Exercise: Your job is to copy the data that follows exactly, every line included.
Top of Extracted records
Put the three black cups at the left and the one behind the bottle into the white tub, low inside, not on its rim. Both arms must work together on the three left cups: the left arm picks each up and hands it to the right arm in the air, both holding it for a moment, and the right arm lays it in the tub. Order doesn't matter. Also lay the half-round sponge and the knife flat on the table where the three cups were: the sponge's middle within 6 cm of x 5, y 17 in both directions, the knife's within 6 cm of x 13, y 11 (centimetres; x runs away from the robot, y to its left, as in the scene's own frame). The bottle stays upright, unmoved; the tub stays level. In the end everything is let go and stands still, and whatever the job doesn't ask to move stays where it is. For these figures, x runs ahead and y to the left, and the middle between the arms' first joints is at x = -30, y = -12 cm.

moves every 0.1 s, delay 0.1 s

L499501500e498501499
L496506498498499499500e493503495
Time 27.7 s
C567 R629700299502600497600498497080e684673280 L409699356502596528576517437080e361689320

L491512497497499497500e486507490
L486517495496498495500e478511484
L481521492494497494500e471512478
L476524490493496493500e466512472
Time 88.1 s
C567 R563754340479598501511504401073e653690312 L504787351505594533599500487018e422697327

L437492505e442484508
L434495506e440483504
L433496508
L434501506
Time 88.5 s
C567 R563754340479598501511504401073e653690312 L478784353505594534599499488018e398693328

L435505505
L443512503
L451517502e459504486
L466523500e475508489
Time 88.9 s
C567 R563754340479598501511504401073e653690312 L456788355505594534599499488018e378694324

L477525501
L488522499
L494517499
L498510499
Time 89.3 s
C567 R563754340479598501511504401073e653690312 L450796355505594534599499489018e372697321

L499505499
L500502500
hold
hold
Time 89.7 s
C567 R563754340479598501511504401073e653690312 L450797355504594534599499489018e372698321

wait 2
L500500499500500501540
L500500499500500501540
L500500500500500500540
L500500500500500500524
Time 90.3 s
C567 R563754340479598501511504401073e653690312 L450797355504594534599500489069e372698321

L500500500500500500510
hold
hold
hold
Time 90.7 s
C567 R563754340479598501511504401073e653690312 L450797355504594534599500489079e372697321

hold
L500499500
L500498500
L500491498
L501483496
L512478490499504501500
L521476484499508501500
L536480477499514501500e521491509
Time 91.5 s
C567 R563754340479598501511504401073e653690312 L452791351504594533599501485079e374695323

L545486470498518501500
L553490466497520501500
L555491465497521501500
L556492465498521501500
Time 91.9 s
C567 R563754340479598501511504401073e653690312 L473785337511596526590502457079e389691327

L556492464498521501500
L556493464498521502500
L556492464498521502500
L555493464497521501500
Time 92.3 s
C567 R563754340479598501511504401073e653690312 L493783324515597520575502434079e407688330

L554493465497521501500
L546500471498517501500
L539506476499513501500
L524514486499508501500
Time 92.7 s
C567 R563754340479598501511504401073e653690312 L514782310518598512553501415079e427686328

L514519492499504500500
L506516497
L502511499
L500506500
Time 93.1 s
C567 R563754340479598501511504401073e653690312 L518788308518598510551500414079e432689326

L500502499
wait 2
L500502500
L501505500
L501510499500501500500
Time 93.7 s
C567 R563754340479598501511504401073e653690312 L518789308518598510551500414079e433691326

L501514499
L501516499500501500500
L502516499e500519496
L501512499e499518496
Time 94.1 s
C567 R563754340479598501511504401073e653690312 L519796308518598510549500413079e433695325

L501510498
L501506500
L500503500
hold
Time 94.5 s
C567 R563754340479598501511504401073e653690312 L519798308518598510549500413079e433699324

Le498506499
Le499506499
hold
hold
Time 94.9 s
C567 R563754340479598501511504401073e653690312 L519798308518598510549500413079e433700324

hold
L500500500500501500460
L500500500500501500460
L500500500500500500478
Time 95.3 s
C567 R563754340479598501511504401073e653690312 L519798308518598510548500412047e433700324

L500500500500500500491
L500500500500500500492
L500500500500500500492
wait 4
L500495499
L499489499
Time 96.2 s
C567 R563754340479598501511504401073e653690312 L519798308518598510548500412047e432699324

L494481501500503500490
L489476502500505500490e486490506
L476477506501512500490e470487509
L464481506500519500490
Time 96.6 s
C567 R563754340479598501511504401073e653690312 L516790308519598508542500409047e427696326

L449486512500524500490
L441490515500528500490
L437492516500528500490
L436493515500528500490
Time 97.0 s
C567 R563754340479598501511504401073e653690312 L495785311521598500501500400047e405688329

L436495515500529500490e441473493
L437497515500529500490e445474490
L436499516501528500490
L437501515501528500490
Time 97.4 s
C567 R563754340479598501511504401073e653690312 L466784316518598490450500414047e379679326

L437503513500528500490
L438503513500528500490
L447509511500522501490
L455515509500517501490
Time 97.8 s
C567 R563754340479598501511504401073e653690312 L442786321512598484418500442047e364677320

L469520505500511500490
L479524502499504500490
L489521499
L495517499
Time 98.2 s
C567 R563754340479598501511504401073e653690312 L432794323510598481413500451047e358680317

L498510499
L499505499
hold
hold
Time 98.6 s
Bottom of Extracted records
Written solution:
Put the three black cups at the left and the one behind the bottle into the white tub, low inside, not on its rim. Both arms must work together on the three left cups: the left arm picks each up and hands it to the right arm in the air, both holding it for a moment, and the right arm lays it in the tub. Order doesn't matter. Also lay the half-round sponge and the knife flat on the table where the three cups were: the sponge's middle within 6 cm of x 5, y 17 in both directions, the knife's within 6 cm of x 13, y 11 (centimetres; x runs away from the robot, y to its left, as in the scene's own frame). The bottle stays upright, unmoved; the tub stays level. In the end everything is let go and stands still, and whatever the job doesn't ask to move stays where it is. For these figures, x runs ahead and y to the left, and the middle between the arms' first joints is at x = -30, y = -12 cm.

moves every 0.1 s, delay 0.1 s

L499501500e498501499
L496506498498499499500e493503495
Time 27.7 s
C567 R629700299502600497600498497080e684673280 L409699356502596528576517437080e361689320

L491512497497499497500e486507490
L486517495496498495500e478511484
L481521492494497494500e471512478
L476524490493496493500e466512472
Time 88.1 s
C567 R563754340479598501511504401073e653690312 L504787351505594533599500487018e422697327

L437492505e442484508
L434495506e440483504
L433496508
L434501506
Time 88.5 s
C567 R563754340479598501511504401073e653690312 L478784353505594534599499488018e398693328

L435505505
L443512503
L451517502e459504486
L466523500e475508489
Time 88.9 s
C567 R563754340479598501511504401073e653690312 L456788355505594534599499488018e378694324

L477525501
L488522499
L494517499
L498510499
Time 89.3 s
C567 R563754340479598501511504401073e653690312 L450796355505594534599499489018e372697321

L499505499
L500502500
hold
hold
Time 89.7 s
C567 R563754340479598501511504401073e653690312 L450797355504594534599499489018e372698321

wait 2
L500500499500500501540
L500500499500500501540
L500500500500500500540
L500500500500500500524
Time 90.3 s
C567 R563754340479598501511504401073e653690312 L450797355504594534599500489069e372698321

L500500500500500500510
hold
hold
hold
Time 90.7 s
C567 R563754340479598501511504401073e653690312 L450797355504594534599500489079e372697321

hold
L500499500
L500498500
L500491498
L501483496
L512478490499504501500
L521476484499508501500
L536480477499514501500e521491509
Time 91.5 s
C567 R563754340479598501511504401073e653690312 L452791351504594533599501485079e374695323

L545486470498518501500
L553490466497520501500
L555491465497521501500
L556492465498521501500
Time 91.9 s
C567 R563754340479598501511504401073e653690312 L473785337511596526590502457079e389691327

L556492464498521501500
L556493464498521502500
L556492464498521502500
L555493464497521501500
Time 92.3 s
C567 R563754340479598501511504401073e653690312 L493783324515597520575502434079e407688330

L554493465497521501500
L546500471498517501500
L539506476499513501500
L524514486499508501500
Time 92.7 s
C567 R563754340479598501511504401073e653690312 L514782310518598512553501415079e427686328

L514519492499504500500
L506516497
L502511499
L500506500
Time 93.1 s
C567 R563754340479598501511504401073e653690312 L518788308518598510551500414079e432689326

L500502499
wait 2
L500502500
L501505500
L501510499500501500500
Time 93.7 s
C567 R563754340479598501511504401073e653690312 L518789308518598510551500414079e433691326

L501514499
L501516499500501500500
L502516499e500519496
L501512499e499518496
Time 94.1 s
C567 R563754340479598501511504401073e653690312 L519796308518598510549500413079e433695325

L501510498
L501506500
L500503500
hold
Time 94.5 s
C567 R563754340479598501511504401073e653690312 L519798308518598510549500413079e433699324

Le498506499
Le499506499
hold
hold
Time 94.9 s
C567 R563754340479598501511504401073e653690312 L519798308518598510549500413079e433700324

hold
L500500500500501500460
L500500500500501500460
L500500500500500500478
Time 95.3 s
C567 R563754340479598501511504401073e653690312 L519798308518598510548500412047e433700324

L500500500500500500491
L500500500500500500492
L500500500500500500492
wait 4
L500495499
L499489499
Time 96.2 s
C567 R563754340479598501511504401073e653690312 L519798308518598510548500412047e432699324

L494481501500503500490
L489476502500505500490e486490506
L476477506501512500490e470487509
L464481506500519500490
Time 96.6 s
C567 R563754340479598501511504401073e653690312 L516790308519598508542500409047e427696326

L449486512500524500490
L441490515500528500490
L437492516500528500490
L436493515500528500490
Time 97.0 s
C567 R563754340479598501511504401073e653690312 L495785311521598500501500400047e405688329

L436495515500529500490e441473493
L437497515500529500490e445474490
L436499516501528500490
L437501515501528500490
Time 97.4 s
C567 R563754340479598501511504401073e653690312 L466784316518598490450500414047e379679326

L437503513500528500490
L438503513500528500490
L447509511500522501490
L455515509500517501490
Time 97.8 s
C567 R563754340479598501511504401073e653690312 L442786321512598484418500442047e364677320

L469520505500511500490
L479524502499504500490
L489521499
L495517499
Time 98.2 s
C567 R563754340479598501511504401073e653690312 L432794323510598481413500451047e358680317

L498510499
L499505499
hold
hold
Time 98.6 s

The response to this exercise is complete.